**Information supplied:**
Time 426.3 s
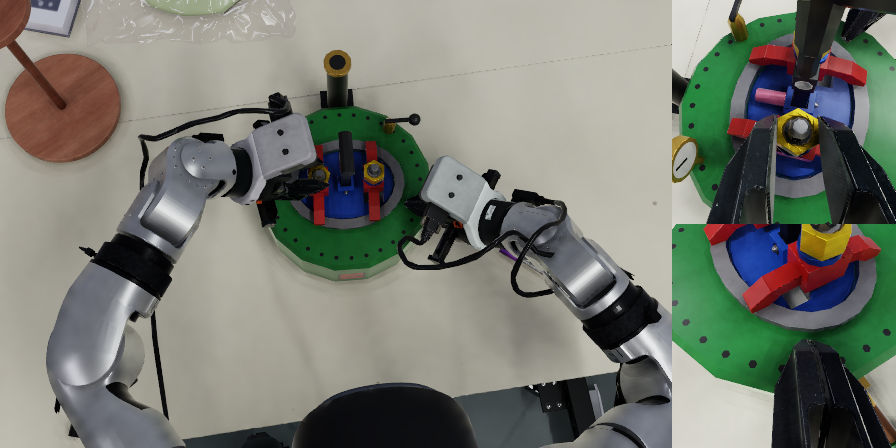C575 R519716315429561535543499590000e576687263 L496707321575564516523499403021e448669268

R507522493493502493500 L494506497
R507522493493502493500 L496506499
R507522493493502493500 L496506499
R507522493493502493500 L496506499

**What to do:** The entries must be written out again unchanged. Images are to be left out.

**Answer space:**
Time 426.3 s
C575 R519716315429561535543499590000e576687263 L496707321575564516523499403021e448669268

R507522493493502493500 L494506497
R507522493493502493500 L496506499
R507522493493502493500 L496506499
R507522493493502493500 L496506499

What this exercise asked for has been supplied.